Khazen

By Kareem Chehayeb — middleeasteye.net — The threat that Lebanon’s protest movement would be co-opted by the country’s political elite has loomed large for Lebanese since demonstrations first broke out in October. Those concerns appeared realised on Saturday, as a controversial protest in Beirut’s Martyrs’ Square saw supporters of the Kataeb and Lebanese Forces parties facing off against those of Hezbollah and the Amal Movement. Among the crowd, however, were supporters of a man who wears one of the most prominent names in Lebanon, but who has been noticeably absent from the political scene for years: Bahaa Hariri. As the older brother to Saad Hariri, former prime minister and head of the predominantly Sunni Future Movement, Bahaa has kept out of politics almost entirely since the assassination of his father Rafik Hariri in 2005. Since February, however, the construction business magnate has hinted at an interest in returning to politics through the support of a youth forum led by a former member of his family’s party. His return to visibility raises questions about his relationship with Saad, the younger Hariri’s place as Lebanon’s most prominent Sunni politician, and where the loyalties of Saudi Arabia and the UAE lie.

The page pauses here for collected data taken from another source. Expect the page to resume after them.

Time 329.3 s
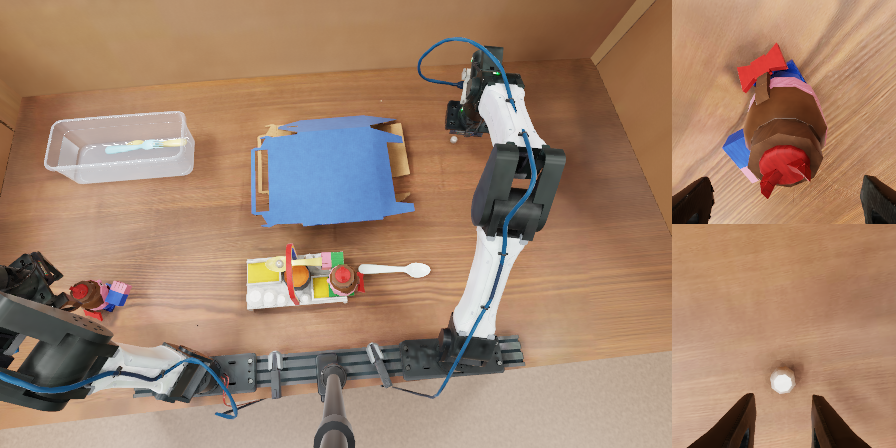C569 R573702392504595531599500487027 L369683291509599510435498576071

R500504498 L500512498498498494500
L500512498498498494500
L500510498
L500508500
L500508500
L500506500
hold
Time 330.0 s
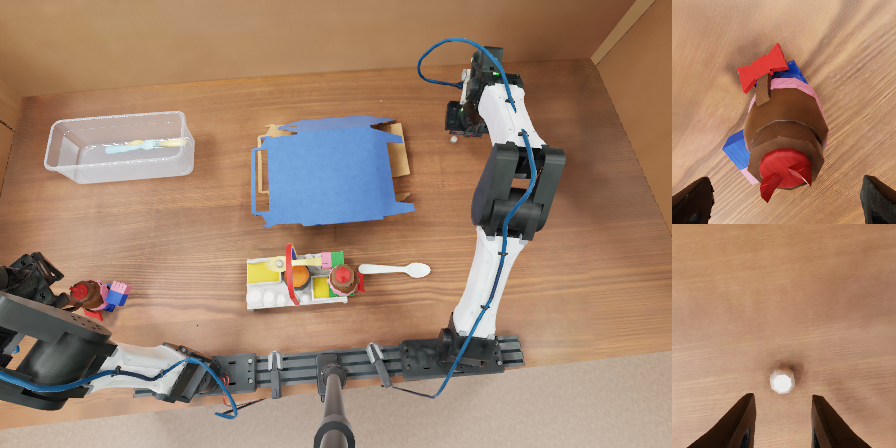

Expanding influence Founded in April 2018, the Beirut-based Political Economic Social Forum is self-described as a collective of civil society actors, creating a space for Lebanese youth to discuss pressing issues and policy-based solutions. The project was founded by Nabil el-Halabi, a lawyer and former member of the Saudi Arabia-backed Future Movement, who also heads the Lebanese Institute for Democracy and Human Rights, a group that has focused heavily on abuses towards Syrian refugees and Islamists. However, over the past year the forum has expanded, with offices opening in Tripoli, Akkar, Sidon, and other Lebanese governorates. El-Halabi said that this came with the support of Hariri, someone he says he has known for over a decade. “He isolated himself from political talk and public affairs,” El-Halabi told local television station Al-Jadeed. “Now he has a vision for Lebanon… [but] he has no interest in becoming prime minister … I can confirm that.” El-Halabi has since been acting as a de facto spokesperson for Bahaa Hariri on Lebanese media. On 10 May, he announced that Hariri would be launching his own television station within the next two months.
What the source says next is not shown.